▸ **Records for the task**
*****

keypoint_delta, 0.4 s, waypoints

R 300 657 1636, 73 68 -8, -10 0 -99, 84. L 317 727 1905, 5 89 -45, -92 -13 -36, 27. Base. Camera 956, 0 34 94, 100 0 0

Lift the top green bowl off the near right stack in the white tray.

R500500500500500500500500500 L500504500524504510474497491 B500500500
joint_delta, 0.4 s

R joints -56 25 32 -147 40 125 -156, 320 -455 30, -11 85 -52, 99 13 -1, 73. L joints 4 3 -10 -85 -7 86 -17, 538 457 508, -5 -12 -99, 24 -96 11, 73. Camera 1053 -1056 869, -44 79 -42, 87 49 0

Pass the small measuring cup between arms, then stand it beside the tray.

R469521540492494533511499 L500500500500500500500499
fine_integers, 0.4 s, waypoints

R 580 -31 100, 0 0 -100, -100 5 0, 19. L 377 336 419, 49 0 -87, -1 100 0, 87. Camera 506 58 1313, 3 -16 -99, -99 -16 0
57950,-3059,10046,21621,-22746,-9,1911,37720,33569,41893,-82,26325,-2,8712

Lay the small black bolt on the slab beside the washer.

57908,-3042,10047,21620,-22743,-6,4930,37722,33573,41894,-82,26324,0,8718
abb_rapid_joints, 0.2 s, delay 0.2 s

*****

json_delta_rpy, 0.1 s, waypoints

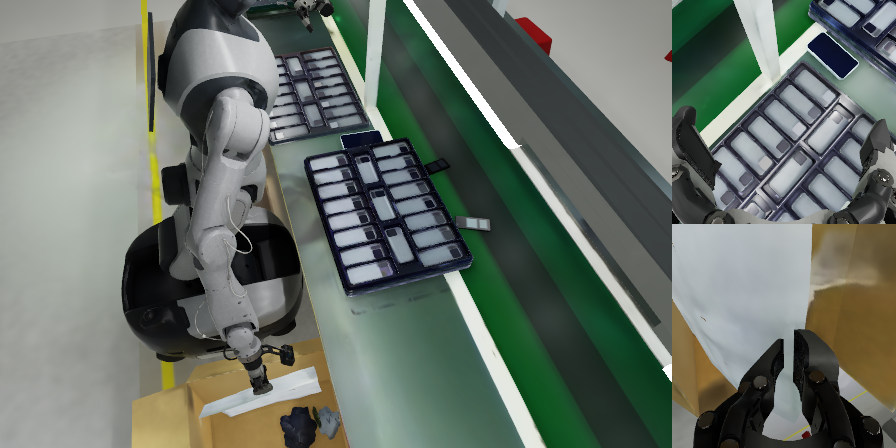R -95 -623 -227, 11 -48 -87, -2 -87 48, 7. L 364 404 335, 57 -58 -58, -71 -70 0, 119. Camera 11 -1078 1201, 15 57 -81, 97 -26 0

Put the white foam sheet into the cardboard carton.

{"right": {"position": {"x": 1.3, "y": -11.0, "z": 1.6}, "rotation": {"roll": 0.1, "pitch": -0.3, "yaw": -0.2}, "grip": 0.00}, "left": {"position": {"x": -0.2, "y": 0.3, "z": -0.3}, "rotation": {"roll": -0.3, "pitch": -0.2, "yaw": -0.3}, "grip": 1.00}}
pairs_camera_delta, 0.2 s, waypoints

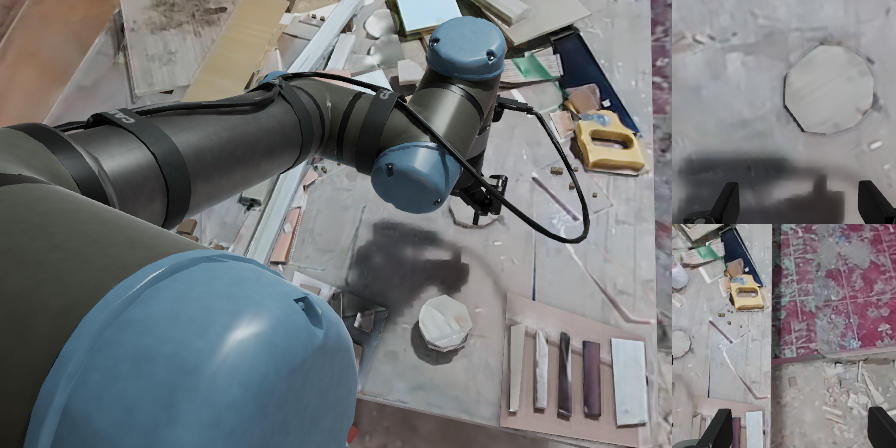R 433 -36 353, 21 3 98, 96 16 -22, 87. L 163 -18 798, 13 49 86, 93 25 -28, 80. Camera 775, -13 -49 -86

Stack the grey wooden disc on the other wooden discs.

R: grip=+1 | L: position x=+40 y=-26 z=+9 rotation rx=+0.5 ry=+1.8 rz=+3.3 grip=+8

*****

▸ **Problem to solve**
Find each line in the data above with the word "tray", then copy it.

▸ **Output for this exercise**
Lift the top green bowl off the near right stack in the white tray.
Pass the small measuring cup between arms, then stand it beside the tray.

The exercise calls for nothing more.